Fabrication and characterization of MgB2/SS 316L superconducting wire with amorphous boron prepared by sintering and cold rolling

Magnesium diboride (MgB₂) is proposed to be a highly efficient wire with zero resistivity. In this research, Mg powder and amorphous-boron sheathed with a stainless steel (SS) 316L tube and powder-in-tube (PIT) technique were used in order to create a cheaper and potential superconductor that could eventually replace the currently expensive price crystalline boron. Mixed powder was put into SS 316L tube and compacted to avoid oxidation while being sintered at a temperature of 800 °C for one hour, prior to cold rolling with various size reduction. X-ray diffraction (XRD), scanning electron microscopy (SEM), and cryogenic magnet characterization were used to evaluate the crystal structures, surface morphology, and resistivity versus temperature and SQUID measurement for all samples. The XRD analysis revealed that the majority of the MgB₂ phase was produced accompanied with a small quantity of MgO and Fe phases.
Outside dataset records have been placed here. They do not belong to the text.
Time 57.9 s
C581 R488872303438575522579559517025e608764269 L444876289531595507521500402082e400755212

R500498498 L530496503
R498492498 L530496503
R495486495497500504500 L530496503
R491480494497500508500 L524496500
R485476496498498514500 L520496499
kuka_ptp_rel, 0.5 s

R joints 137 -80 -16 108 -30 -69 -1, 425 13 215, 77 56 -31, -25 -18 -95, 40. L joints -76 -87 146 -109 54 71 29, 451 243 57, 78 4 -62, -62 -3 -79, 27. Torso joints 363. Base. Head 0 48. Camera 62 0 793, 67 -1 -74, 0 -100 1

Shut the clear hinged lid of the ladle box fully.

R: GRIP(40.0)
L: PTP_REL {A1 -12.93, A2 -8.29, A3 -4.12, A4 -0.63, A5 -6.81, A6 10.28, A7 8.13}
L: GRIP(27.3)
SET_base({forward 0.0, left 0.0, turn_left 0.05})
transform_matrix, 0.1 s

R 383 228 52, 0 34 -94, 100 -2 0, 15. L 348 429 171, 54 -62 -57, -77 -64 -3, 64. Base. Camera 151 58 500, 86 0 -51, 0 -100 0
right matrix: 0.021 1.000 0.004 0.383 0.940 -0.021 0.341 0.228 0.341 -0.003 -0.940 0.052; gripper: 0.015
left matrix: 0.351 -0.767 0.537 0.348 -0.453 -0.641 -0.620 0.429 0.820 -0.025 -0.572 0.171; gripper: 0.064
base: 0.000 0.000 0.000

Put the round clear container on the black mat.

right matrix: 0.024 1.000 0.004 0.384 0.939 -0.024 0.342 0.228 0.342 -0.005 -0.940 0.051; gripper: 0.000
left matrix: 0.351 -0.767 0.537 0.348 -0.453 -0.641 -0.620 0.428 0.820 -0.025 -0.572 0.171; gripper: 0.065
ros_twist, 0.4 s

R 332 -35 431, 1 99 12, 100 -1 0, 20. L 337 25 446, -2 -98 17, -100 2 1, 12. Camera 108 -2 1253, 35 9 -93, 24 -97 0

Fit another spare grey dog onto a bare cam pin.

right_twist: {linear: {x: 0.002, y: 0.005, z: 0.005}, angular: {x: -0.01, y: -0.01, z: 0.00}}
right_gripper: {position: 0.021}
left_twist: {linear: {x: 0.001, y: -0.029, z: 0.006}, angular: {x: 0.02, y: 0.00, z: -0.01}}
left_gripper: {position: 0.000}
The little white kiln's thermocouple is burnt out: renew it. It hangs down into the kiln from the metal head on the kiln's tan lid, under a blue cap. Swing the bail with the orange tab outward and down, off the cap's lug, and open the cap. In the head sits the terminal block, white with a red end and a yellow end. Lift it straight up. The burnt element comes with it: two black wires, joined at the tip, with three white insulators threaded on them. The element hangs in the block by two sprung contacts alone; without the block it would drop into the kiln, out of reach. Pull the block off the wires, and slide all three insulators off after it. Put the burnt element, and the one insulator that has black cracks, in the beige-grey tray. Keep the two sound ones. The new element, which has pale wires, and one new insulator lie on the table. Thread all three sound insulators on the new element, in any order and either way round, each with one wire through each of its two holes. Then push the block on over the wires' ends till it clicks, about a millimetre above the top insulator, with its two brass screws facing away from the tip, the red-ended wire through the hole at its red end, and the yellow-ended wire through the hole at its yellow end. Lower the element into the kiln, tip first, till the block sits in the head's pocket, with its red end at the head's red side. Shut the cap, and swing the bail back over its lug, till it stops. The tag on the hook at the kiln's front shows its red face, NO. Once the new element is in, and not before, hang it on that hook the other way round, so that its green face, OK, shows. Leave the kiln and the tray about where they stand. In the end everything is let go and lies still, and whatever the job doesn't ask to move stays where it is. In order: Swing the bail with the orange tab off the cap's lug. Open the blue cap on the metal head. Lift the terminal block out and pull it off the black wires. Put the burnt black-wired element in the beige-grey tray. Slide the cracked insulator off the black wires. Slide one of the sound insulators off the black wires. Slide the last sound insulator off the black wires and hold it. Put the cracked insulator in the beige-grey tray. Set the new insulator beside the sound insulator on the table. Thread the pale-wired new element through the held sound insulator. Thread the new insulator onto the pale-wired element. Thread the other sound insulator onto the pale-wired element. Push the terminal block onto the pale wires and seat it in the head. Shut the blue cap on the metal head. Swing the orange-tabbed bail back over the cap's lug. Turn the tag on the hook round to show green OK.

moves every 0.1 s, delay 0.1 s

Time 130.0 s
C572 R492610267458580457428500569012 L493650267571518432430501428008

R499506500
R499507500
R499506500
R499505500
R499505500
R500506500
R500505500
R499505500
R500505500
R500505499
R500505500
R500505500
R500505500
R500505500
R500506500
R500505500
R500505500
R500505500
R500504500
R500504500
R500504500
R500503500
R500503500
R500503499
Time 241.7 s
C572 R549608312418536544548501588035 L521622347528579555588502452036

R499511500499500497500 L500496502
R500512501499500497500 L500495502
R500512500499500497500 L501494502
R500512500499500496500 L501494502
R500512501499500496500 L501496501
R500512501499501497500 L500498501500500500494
The results of the SEM showed particle agglomeration in the sample’s morphology. It has been found that using the size reduction up to 60 % in the cold rolling step, the critical temperature (Tc) onset of the resulting MgB₂ was calculated to be 39.25 and 39.44 K, respectively. This results reveal that the fabrication of the superconducting wire can be realized using a more economic raw material and process.